Park Jong-Lyul, Kim Jae-Yoon, Kim Seon-Young, Lee Yong Sun
Personalized Genomic Medicine Research Center, KRIBB, Daejeon 34141, Korea.
Department of Functional Genomics, University of Science and Technology, Daejeon 34113, Korea.
Genomics Inform. 2023 Mar;21(1):e11. doi: 10.5808/gi.22044. Epub 2023 Mar 31.

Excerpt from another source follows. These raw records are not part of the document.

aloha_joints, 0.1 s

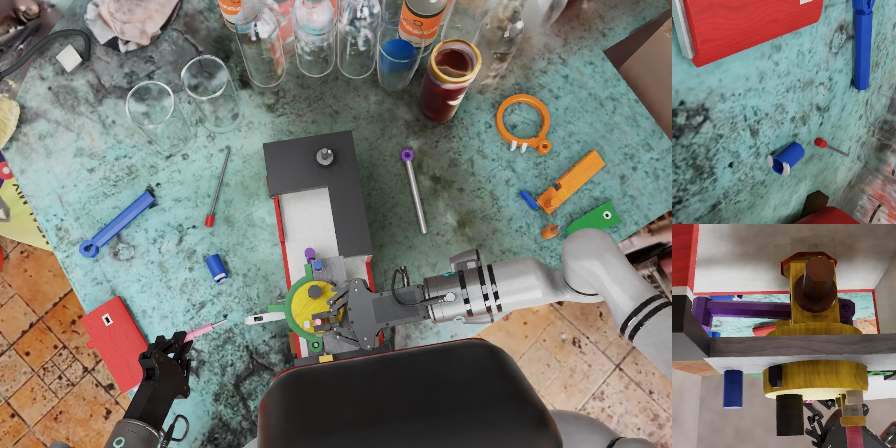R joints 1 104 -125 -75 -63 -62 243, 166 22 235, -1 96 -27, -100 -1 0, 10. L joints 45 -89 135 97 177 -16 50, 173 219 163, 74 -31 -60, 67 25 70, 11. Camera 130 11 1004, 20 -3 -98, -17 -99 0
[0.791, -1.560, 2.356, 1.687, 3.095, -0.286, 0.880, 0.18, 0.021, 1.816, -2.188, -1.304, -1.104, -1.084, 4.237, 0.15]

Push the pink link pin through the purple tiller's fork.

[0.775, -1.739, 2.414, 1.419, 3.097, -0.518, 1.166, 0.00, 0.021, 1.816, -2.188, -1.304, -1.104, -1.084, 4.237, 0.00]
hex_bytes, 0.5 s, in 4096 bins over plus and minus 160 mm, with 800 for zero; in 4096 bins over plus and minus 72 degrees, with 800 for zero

Breast cancer is the most common cancer worldwide, and advanced breast cancer with metastases is incurable mainly with currently available therapies. Therefore, it is essential to understand molecular characteristics during the progression of breast carcinogenesis. Here, we report a dataset of whole genomes from the human mammary epithelial cell system derived from a reduction mammoplasty specimen. This system comprises pre-stasis 184D cells, considered normal, and seven cell lines along cancer progression series that are immortalized or additionally acquired anchorage-independent growth. Our analysis of the whole-genome sequencing (WGS) data indicates that those seven cancer progression series cells have somatic mutations whose number ranges from 8,393 to 39,564 (with an average of 30,591) compared to 184D cells. These WGS data and our mutation analysis will provide helpful information to identify driver mutations and elucidate molecular mechanisms for breast carcinogenesis.
乳腺癌是全球最常见的癌症,而伴有转移的晚期乳腺癌主要采用目前可用的疗法无法治愈。因此,了解乳腺癌发生发展过程中的分子特征至关重要。在此,我们报告了一个来自缩乳术标本的人乳腺上皮细胞系统的全基因组数据集。该系统包括被认为是正常的停滞前期184D细胞,以及沿着癌症进展系列的七个细胞系,这些细胞系是永生化的或额外获得了不依赖贴壁生长的能力。我们对全基因组测序(WGS)数据的分析表明,与184D细胞相比,这七个癌症进展系列细胞的体细胞突变数量在8393至39564之间(平均为30591)。这些WGS数据和我们的突变分析将为识别驱动突变和阐明乳腺癌发生的分子机制提供有用信息。